Yes. Politicians are going to be desperate for tax revenues.

If you stop to think about it, it's quite audacious to believe you can immanentize the eschaton by punishing a person for doing bad things to himself anyways. Right? Sounds like progressive nanny-statism to me.

Besides, it's the illegality of drugs that has created the drug gangs, cartels, and all the violence that has come with them in the first place. Why do you think gangs fear legalization? Because they know legalization will put them out of business!

In the Drug War, Drugs Are Winning ...

Mexico is the biggest supplier of cannabis to the United States. Control of that market is one of the things that Mexican drug cartels are willing to kill for.

Legalizing weed in this country would be their worst nightmare. Why? Because it would offer Americans a legitimate supply of the stuff.

The War on Drugs creates militarized foreign threats too. It's a big mess.

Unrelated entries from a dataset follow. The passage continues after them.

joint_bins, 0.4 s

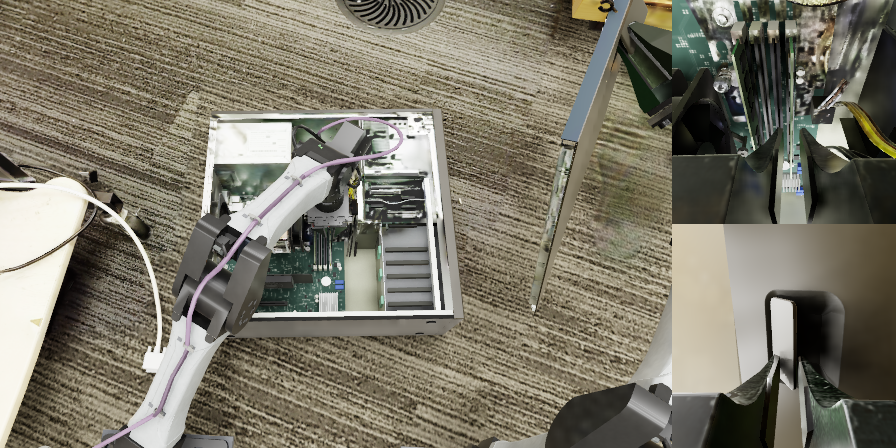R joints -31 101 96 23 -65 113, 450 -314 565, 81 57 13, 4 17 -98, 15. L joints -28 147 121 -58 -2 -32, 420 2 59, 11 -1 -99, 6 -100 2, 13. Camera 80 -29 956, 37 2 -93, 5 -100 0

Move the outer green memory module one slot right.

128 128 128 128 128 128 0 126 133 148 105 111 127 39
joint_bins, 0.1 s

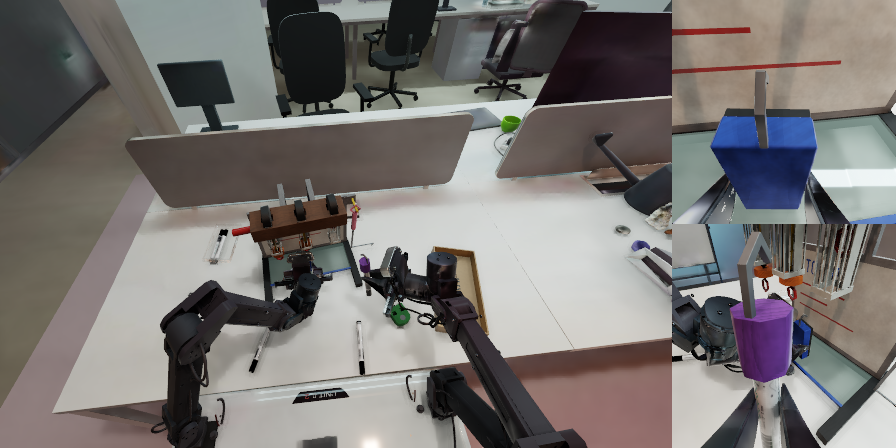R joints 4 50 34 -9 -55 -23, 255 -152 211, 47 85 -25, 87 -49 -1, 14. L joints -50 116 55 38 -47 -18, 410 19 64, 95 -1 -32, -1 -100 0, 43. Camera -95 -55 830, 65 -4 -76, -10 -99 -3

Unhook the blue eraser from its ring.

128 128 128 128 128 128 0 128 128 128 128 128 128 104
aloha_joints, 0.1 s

Many people understandably worry that legalization would cause a huge rise in drug use, but the facts suggest this isn't the case. Portugal decriminalized the personal possession of all drugs in 2001, and—as a study by Glenn Greenwald for the Cato Institute found—it had almost no effect at all.* Indeed, drug use fell a little among the young. Similarly, Okrent says the end of alcohol prohibition "made it harder, not easier, to get a drink. ... Now there were closing hours and age limits, as well as a collection of geographic proscriptions that kept bars or package stores distant from schools, churches and hospitals." People didn't drink much more. The only change was that they didn't have to turn to armed criminal gangs for it, and they didn't end up swigging poison.

Who now defends alcohol prohibition? Is there a single person left?

It's not enough to say "drugs are bad, therefore I support the War on Drugs." The road to hell is paved with good intentions.